Het is vandaag al weer de vierde dag van de lijdenstijd, tegenwoordig vaak veertigdagentijd genoemd. Die laatste benaming lijkt wel een eufemisme (verzachting), omdat de mens van tegenwoordig, ook de gelovige, niet graag met lijden wordt geconfronteerd en er het liefste verre van blijft. Desondanks belijden we met elkaar in de Una Sancta, de ene, algemene, christelijke en apostolische kerk van alle eeuwen dat alleen door het lijden en strijden van Christus Jezus, door Zijn kruisdood en opstanding, ons het eeuwige leven geschonken is. Daarom heet ons geloof ‘christelijk’ en hoort onze verkondiging ‘christocentrisch’ te zijn. De Heer Jezus dient in het middelpunt te staan. Paulus schrijft het zo mooi aan de Korintiërs: ‘Ook ben ik, toen ik tot u kwam, broeders, niet met schittering van woorden of wijsheid u het getuigenis van God komen brengen. Want ik had niet besloten iets te weten onder u, dan Jezus Christus en die gekruisigd’ (1Kor.2:1,2). En apostel Petrus, getuige van de omwandeling van de Heer op aarde, inclusief Zijn lijden en sterven, schrijft: ‘Die zelf onze zonden in zijn lichaam op het hout gebracht heeft, opdat wij, aan de zonden afgestorven, voor de gerechtigheid zouden leven; en door zijn striemen zijt gij genezen (1Pet.2:24).

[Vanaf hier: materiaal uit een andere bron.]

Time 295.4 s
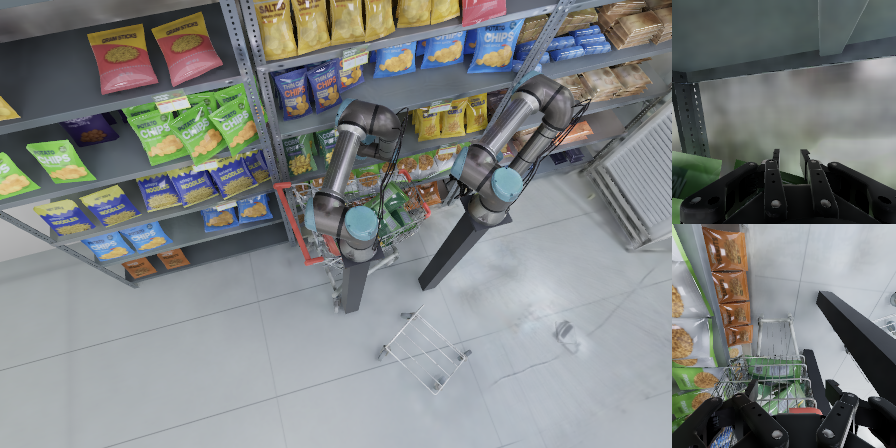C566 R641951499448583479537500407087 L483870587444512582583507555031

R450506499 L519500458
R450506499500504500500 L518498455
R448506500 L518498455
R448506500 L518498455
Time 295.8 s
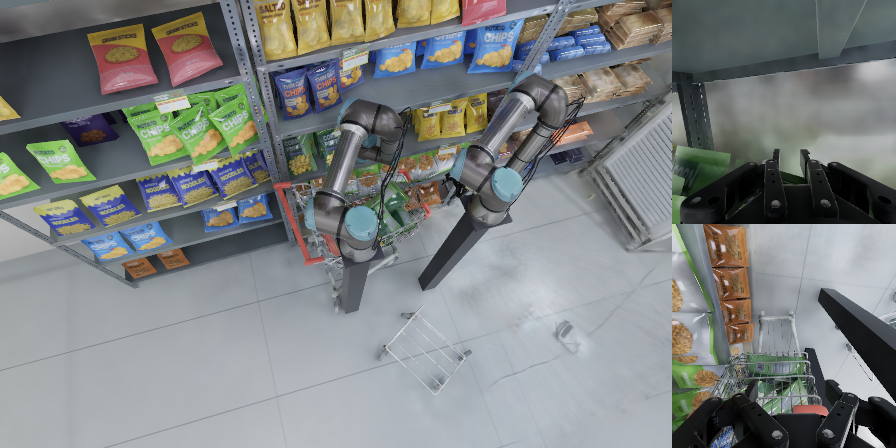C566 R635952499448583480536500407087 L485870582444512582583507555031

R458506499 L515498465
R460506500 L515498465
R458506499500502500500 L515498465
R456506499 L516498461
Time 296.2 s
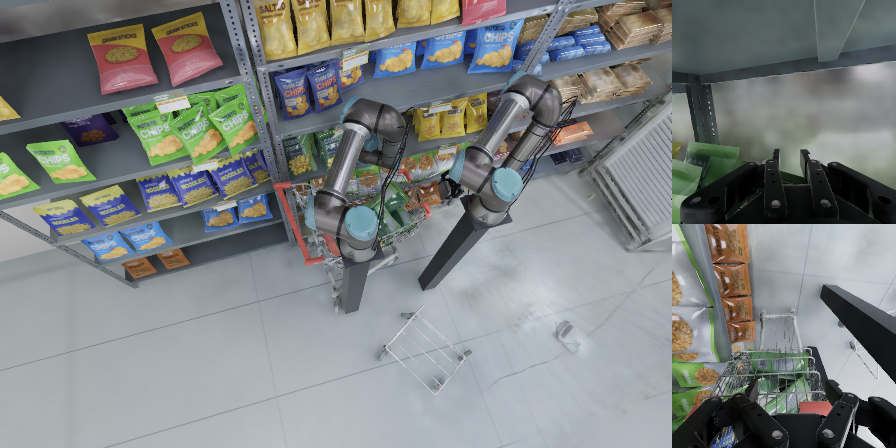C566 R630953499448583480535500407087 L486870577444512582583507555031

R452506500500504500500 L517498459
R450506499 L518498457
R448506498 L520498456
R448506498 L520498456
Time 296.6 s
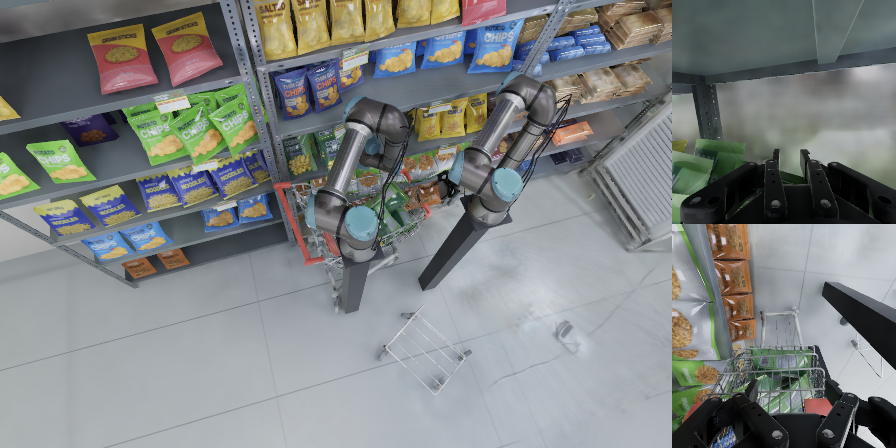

De lijdenstijd bepaalt ons bij wat onze Heer en Herder heeft moeten lijden, opdat we iets kunnen begrijpen en verstaan van de onmetelijke liefde van God voor de mensen (Joh.3:16,17). De Vader zond Zijn Zoon met heel goede redenen: ‘De Geest des Heren HEREN is op mij, omdat de HERE mij gezalfd heeft; Hij heeft mij gezonden om een blijde boodschap te brengen aan ootmoedigen, om te verbinden gebrokenen van hart, om voor gevangenen vrijlating uit te roepen en voor gebondenen opening der gevangenis’ (Jes.61:1). Hier is sprake van ootmoedigen, gebrokenen en gevangenen. Het betreft hier degenen die zich bewust zijn van hun kleinheid, van hun zonden en van hun armetierige staat. In Gods koninkrijk vindt hoogmoed geen plaats. Gods Geest moet de kans krijgen te overtuigen van zonde (Joh.16:8). Dat vraagt geloof en de moed in de spiegel te kijken om te ontdekken dat men zwart is als de tenten van Kedar. Maar weet dan de Bruidegom van het Hooglied in liefde gevallen is voor Zijn liefste, die donker is van huid, doch bekoorlijk (Hoogl.1:5). Zo kon Paulus de gemeente te Efeze schrijven: ‘Wandelt in de liefde, zoals ook Christus u heeft liefgehad en Zich voor ons heeft overgegeven als offergave en slachtoffer, Gode tot een welriekende reuk’ (Ef.5:2).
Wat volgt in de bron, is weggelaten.